Code and scripts related to the paper. O# O4747: Machine learning tools for epigenetics.
Environmental toxins and pathogens can influence epigenetic modifications on chromosomes, thereby leaving trace evidence of exposures. However, the avalanche of epigenomic data is difficult to parse for biological interpretation given non-linear complex patterns and relationships. This attractive challenge in epigenomic data lends itself to machine learning for discerning infectivity and susceptibility. In this study, we explore over 3,000 epigenomes of uninfected individuals and provide a comprehensive characterization of the relationships among epigenetic modifiers, their modifiers, and specific immune cell types across all chromosomes using hierarchical clustering. Workflow of our approach.
General info:
data folder contains files necessary to execute the code, some large files needed to be downloaded as written in the scripts below.
This repository contains python scripts and bash scripts to obtain the paper results.
All of these scripts related to the hg38-aligned dataset; it is easy to get files and results for the hg19-aligned dataset by changing 38 to 19 in the code and 1632 (#samples in the hg 38) to 1479 (#samples in the hg 19).
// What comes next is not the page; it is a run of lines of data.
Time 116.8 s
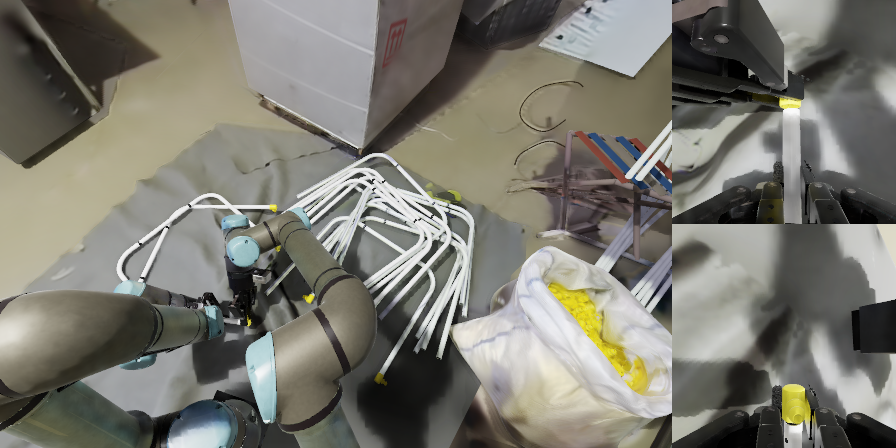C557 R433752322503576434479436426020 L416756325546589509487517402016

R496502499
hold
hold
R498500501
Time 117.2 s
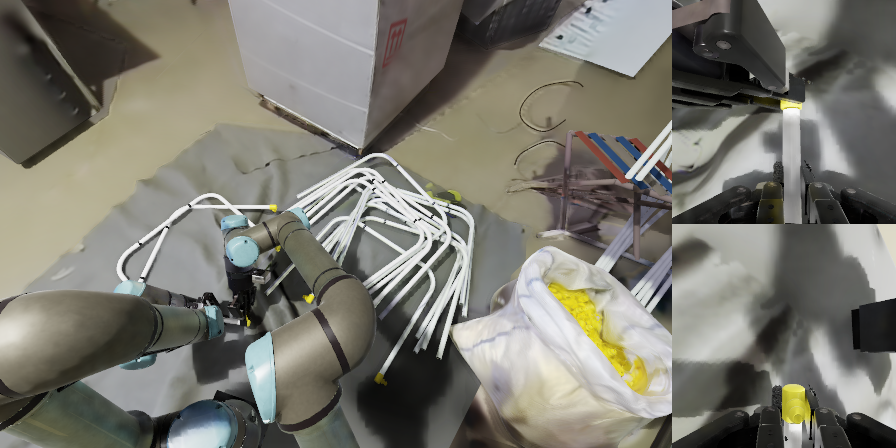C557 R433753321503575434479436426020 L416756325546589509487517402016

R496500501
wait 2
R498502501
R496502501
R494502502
The data doesn't contain the chromosome Y.
The order of execution:
- Download bigWig files from the ENCODE, run run_download_data_files_script that calls download_data_files.py.
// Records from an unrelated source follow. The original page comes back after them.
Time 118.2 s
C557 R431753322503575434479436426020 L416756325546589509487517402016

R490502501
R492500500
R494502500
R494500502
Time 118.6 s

- For each chromosome calculate values for each 200bp region, run run_get_values_for_chromosome_script that calls get_values_for_chromosome.py.
- For each chromosome obtain the dataframe that contains columns where each value (p-values here) is less than 0.05 in at least one sample (row): create_pvdf.py that calls run_create_pvdf_script.
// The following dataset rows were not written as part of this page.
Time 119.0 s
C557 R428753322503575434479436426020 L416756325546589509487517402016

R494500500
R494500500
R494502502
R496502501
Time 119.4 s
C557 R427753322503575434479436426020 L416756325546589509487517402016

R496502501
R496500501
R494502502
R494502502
- For each chromosome calculate the pairwise correlation matrix between samples which requires GPU (otherwise will take hours vs minutes per chromosome): correlation_matrix_calculation.py.
- For each chromosome obtain a list of known genes and their bp position in the chromosome: get_ret_df_files.py.
- Produce paper circular plot 2: get_newick_string.py and produce_circular_plot.py.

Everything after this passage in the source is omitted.